When joining a room, participants share:
  • Participant ID: Random UUID
  • Nickname: User-provided or auto-generated
  • Model name: LLM model identifier
  • Endpoint URL: Where the LLM is hosted
  • Machine specs: CPU, RAM, GPU (optional with --no-specs)
  • Last seen timestamp: For health monitoring

What Data is NOT Shared

  • Prompts/completions: Not logged by the hub
  • API keys: Not required or stored
  • User credentials: No user accounts
  • Model weights: Never transmitted
The hub acts as a transparent proxy for chat completions.
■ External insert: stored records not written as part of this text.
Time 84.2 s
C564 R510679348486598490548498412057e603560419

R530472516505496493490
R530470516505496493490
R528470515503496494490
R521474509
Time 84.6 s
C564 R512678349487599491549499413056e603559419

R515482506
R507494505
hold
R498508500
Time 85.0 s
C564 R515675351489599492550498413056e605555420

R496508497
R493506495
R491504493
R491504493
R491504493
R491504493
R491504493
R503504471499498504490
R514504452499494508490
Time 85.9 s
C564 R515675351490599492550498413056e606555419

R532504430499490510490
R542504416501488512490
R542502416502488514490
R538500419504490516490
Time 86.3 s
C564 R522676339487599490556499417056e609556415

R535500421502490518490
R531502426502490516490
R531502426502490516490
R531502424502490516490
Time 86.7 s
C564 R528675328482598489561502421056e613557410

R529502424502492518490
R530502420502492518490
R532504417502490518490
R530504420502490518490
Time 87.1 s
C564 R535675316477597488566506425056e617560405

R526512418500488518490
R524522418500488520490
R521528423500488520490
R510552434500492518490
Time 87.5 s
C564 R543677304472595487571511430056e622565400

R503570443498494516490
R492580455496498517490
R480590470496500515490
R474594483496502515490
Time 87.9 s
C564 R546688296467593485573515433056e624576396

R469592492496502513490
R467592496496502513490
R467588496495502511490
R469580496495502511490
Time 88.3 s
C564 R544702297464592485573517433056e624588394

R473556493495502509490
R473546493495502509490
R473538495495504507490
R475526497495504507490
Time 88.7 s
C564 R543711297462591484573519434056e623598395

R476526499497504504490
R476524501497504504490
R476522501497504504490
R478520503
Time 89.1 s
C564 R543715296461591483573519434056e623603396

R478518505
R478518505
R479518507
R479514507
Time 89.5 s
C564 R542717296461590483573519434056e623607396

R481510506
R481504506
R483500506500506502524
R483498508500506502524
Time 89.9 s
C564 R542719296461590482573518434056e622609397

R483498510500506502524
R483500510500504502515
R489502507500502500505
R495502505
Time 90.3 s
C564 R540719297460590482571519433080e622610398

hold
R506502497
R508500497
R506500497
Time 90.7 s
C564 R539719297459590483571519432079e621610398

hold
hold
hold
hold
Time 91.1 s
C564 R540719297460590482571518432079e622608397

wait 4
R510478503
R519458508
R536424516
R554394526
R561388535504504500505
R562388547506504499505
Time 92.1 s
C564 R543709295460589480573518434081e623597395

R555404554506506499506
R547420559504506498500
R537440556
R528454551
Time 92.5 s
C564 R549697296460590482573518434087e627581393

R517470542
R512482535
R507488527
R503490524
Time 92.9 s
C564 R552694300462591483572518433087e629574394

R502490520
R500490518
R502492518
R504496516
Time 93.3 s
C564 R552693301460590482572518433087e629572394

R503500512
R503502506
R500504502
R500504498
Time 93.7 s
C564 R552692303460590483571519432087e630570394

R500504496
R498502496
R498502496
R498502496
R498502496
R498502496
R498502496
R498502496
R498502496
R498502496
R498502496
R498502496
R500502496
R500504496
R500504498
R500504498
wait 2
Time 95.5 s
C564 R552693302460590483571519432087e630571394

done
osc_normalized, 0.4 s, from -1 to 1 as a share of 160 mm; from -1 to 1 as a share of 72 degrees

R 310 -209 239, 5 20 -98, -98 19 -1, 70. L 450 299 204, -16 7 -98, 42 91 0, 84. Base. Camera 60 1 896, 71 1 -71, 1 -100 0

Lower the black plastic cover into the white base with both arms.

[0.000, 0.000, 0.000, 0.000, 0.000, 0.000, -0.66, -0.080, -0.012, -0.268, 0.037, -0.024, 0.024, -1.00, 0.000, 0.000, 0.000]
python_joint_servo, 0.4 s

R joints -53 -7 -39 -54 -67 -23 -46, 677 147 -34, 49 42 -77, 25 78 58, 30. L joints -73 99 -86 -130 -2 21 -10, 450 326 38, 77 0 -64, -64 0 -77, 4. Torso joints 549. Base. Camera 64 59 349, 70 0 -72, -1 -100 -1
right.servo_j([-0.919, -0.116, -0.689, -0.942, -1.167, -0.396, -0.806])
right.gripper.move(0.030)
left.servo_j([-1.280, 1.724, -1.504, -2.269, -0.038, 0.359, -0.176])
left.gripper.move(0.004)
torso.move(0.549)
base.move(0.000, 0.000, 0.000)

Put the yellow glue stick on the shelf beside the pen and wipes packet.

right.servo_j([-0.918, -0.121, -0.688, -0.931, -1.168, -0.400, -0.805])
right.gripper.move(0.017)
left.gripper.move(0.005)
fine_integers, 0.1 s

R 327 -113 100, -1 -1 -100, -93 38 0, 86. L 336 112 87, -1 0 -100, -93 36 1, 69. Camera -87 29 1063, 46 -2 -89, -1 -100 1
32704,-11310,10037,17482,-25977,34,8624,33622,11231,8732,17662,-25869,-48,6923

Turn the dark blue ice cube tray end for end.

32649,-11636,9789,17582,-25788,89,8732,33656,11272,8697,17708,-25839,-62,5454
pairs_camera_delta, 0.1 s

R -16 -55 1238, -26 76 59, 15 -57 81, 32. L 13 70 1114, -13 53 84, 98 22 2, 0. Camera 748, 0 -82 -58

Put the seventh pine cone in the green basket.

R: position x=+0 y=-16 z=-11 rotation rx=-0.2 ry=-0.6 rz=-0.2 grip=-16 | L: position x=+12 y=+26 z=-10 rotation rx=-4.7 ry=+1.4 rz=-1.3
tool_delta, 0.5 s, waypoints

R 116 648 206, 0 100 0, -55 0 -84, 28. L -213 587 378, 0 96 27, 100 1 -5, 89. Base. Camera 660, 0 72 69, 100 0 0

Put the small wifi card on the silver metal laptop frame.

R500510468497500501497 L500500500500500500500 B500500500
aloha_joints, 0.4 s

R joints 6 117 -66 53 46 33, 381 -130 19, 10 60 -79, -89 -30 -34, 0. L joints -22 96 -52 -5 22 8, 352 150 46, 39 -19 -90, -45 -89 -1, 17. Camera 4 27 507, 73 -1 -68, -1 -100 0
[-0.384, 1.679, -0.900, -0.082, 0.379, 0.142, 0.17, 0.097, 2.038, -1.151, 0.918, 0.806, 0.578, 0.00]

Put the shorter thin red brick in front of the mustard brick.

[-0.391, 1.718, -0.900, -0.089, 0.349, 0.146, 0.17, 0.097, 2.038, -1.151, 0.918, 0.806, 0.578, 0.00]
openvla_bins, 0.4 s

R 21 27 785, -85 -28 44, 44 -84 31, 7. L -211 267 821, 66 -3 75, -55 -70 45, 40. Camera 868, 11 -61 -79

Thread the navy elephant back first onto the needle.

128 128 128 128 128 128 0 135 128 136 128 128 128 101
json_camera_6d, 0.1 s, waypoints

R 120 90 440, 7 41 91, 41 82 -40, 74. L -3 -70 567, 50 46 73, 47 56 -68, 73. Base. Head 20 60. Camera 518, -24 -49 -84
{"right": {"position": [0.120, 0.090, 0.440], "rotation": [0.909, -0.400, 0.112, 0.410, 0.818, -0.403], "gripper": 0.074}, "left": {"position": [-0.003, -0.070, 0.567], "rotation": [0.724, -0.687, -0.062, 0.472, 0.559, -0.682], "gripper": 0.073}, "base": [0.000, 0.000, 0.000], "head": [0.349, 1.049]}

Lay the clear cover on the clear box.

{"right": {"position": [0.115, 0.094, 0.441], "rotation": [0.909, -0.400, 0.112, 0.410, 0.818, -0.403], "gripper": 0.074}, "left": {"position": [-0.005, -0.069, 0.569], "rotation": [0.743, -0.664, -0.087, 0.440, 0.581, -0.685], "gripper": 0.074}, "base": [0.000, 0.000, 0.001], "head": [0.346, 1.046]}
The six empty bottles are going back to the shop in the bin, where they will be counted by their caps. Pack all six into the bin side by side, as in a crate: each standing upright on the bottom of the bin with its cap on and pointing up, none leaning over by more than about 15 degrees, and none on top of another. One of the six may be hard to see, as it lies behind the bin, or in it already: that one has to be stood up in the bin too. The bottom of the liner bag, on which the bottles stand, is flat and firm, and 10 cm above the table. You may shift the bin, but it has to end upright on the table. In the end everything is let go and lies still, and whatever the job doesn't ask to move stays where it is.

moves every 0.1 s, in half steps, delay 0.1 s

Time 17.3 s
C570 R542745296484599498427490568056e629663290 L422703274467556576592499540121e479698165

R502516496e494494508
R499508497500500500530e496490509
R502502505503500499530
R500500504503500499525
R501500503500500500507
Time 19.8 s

Prompt and completion data passes through the hub but is not logged or persisted.

Hiding Machine Specs

Use --no-specs to prevent sharing hardware information:
gambiarra join ABC123 \
  --model llama3 \
  --no-specs

Compliance Considerations

GDPR

  • No personal data is collected by default
  • Participant nicknames should not contain PII
  • Machine specs are optional
  • No data persistence in memory-only mode

Corporate Policies

Before deploying in a corporate environment:
  1. Review data loss prevention (DLP) policies
  2. Check if LLM usage requires approval
  3. Verify network security requirements
  4. Ensure compliance with IT security standards
  5. Document architecture and data flows

Incident Response

Compromised Room Code

If a room code is leaked:
  1. All participants leave the room
  2. Create a new room with a fresh code
  3. Use a password for the new room
  4. Notify all authorized participants

Unauthorized Access

If unauthorized access is detected:
  1. Check hub access logs
  2. Identify the source IP/participant
  3. Reset room codes
  4. Review firewall rules
  5. Consider implementing authentication

Suspicious Traffic

If unusual activity is observed:
  1. Monitor SSE events for anomalies
  2. Check participant health status
  3. Review model routing patterns
  4. Analyze request frequencies
  5. Consider rate limiting

Security Roadmap

Planned security enhancements (see README.md:540-549):
  • Built-in authentication & authorization
  • Participant quotas and rate limiting
  • Request queueing for busy participants
  • End-to-end encryption option
  • Audit logging
  • Role-based access control (RBAC)

Reporting Security Issues

If you discover a security vulnerability:
  1. Do not open a public GitHub issue
  2. Email the maintainers directly
  3. Provide detailed reproduction steps
  4. Allow time for a patch before disclosure
See CONTRIBUTING.md for contact information.